Administer > System security > Tokenization

Tokenization

As of version 9.32, the Service Manager web tier has tokenization enabled by default. Enabling tokenization helps safeguard sensitive data. When tokenization is enabled, the web tier appends a token to URLs and checks requested URLs that contain any predefined actions or match any predefined patterns to see if they have the token appended; if the token is not found, the web tier returns an error.

Administrators can also disable this feature by turning off a parameter in the web tier configuration file (web.xml).

Related parameters

Three web.xml parameters are used for tokenization (see the following table). Out-of-the-box, the simpleURLs and patterns parameters are not present in the web.xml file. If you do not add them, their default values take effect.

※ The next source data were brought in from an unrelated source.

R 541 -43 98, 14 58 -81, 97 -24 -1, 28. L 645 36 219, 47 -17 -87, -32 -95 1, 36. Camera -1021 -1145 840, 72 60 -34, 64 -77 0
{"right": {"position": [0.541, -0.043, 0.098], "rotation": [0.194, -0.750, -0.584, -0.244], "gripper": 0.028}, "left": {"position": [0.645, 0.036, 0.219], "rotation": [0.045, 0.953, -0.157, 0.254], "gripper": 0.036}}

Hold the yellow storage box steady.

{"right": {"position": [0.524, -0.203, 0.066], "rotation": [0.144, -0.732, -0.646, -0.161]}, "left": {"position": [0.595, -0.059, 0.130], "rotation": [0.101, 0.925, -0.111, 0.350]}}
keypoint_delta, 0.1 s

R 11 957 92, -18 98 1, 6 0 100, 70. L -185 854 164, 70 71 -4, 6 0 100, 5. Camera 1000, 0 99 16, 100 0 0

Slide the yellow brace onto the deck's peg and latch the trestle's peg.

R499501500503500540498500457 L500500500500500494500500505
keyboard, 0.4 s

Note To enable tokenization, enabling the antiCSRFEnabled parameter is enough. Adding the other parameters is not necessary unless you need to change their values from the default ones.

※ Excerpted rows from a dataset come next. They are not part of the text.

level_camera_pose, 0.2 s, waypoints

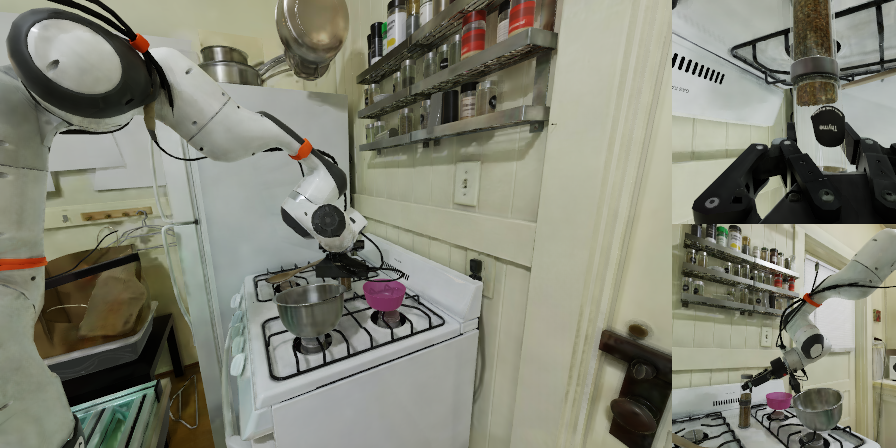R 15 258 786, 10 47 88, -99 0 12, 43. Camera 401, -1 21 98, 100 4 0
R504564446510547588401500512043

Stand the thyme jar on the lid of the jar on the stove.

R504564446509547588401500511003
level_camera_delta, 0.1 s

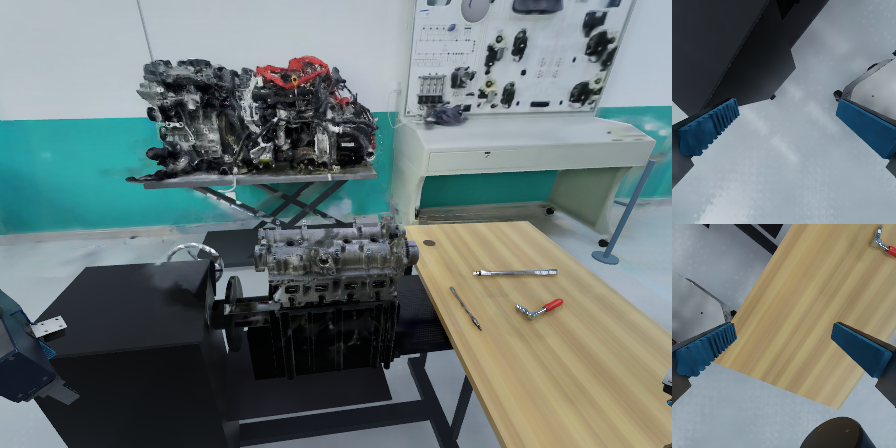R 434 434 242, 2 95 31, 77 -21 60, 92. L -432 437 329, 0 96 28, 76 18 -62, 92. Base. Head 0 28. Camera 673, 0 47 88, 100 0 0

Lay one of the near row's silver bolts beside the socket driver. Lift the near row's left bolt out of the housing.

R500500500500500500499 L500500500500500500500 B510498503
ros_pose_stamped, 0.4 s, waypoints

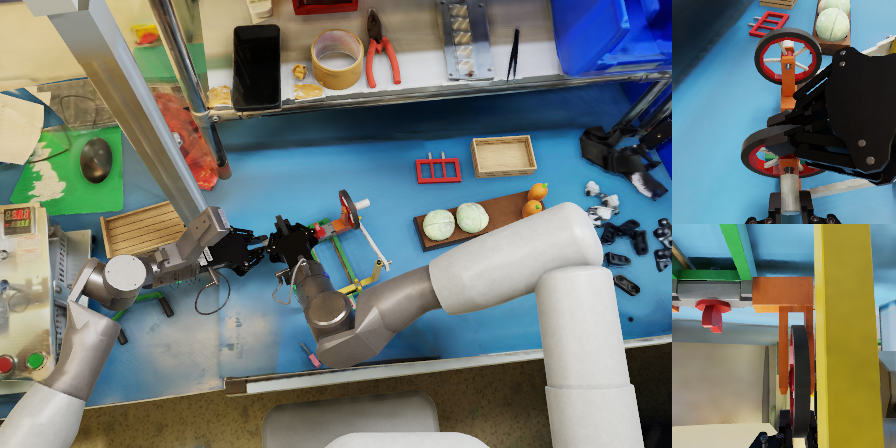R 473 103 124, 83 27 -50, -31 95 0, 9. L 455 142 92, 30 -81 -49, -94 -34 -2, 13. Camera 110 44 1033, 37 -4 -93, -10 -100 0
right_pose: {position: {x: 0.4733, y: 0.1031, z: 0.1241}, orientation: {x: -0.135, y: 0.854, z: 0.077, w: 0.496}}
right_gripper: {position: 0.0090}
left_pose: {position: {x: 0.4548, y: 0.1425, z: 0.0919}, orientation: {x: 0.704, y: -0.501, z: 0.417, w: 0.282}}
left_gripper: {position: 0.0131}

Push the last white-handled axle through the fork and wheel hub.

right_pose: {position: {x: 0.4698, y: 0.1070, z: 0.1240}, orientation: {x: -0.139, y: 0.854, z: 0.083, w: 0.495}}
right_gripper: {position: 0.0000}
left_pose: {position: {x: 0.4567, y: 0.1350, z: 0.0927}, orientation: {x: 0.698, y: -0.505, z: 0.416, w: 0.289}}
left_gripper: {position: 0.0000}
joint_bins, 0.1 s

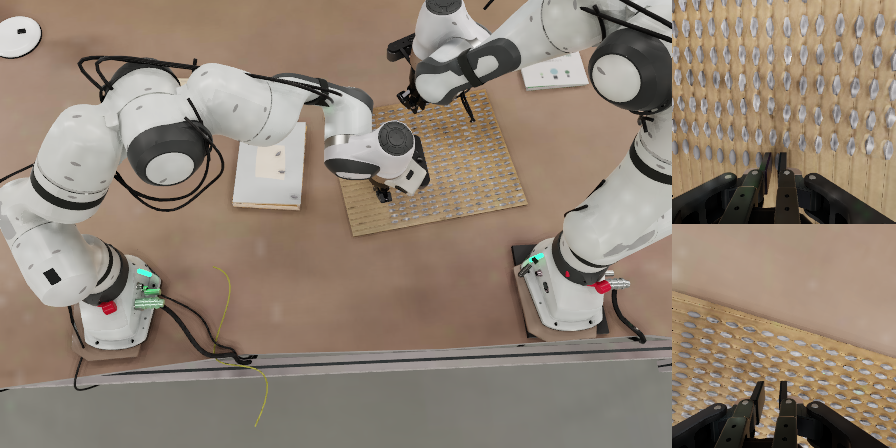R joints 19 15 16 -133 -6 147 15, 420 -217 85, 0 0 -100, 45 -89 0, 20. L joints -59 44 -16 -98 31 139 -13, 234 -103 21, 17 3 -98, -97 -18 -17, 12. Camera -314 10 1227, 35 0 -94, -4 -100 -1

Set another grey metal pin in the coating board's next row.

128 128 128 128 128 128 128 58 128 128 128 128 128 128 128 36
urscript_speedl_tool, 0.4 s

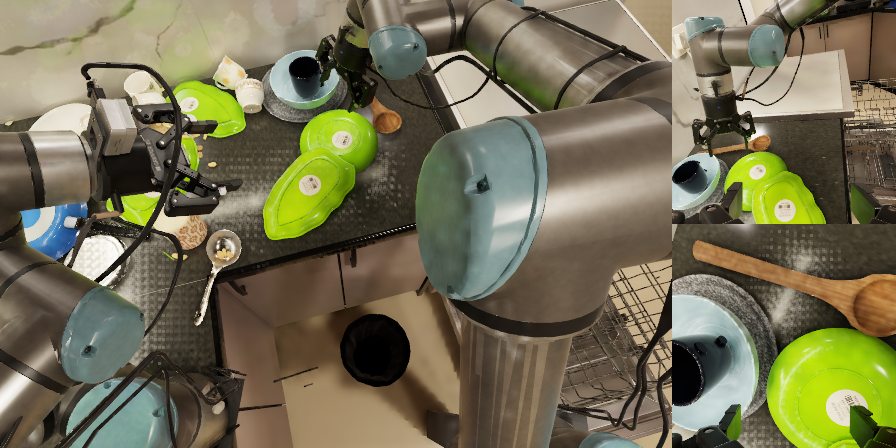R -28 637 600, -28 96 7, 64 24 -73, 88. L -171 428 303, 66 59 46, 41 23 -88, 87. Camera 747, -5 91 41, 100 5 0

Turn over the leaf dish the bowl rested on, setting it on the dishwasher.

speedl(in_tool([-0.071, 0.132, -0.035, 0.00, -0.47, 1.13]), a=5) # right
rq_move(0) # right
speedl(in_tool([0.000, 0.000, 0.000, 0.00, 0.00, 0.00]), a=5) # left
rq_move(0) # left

Parameter Name Parameter Value Default Value Description
antiCSRFEnabled true or false true Set it to true to enable token validation or false to disable the feature.
simpleURLs A list of comma-separated servlet actions that a URL can contain. <![CDATA[service.do, detail.do, list.do, mashup.do, frames.do, printList.do, printDetail.do, uim.do, nav.menu, wf, ce, cm, /upload, /imageupload, /attachmentupload, /uniqueupload]]>

This parameter takes effect only when antiCSRFEnabled is set to true. If a requested URL contains any of the listed actions and also has no token appended, the SM web tier returns a 403 error.

When antiCSRFEnabled is set to false, the web tier neither checks for a token in the requested URLs, nor appends a token to any URLs.

Note HPE recommends that you use the default list. If needed, you can remove actions from the default list, but cannot add new ones.

Note Token validation is skipped for the following actions: index.do, ess.do, accessible.do, and accessible_ess.do.

patterns A comma separated list of patterns <![CDATA[attachments/, /download/, /colla/api/]]>

This parameter takes effect only when antiCSRFEnabled is set to true, and is ignored when the simpleURLs validation has passed.

If a requested URL matches any of the listed patterns, the web tier performs token validation on it.

Note HPE recommends that you use the default list. If you want, you can remove a pattern from the default list, but cannot add new ones.

Enable or disable tokenization in the web client

By default, tokenization is enabled in the web client. You can customize the tokenization settings or disable tokenization.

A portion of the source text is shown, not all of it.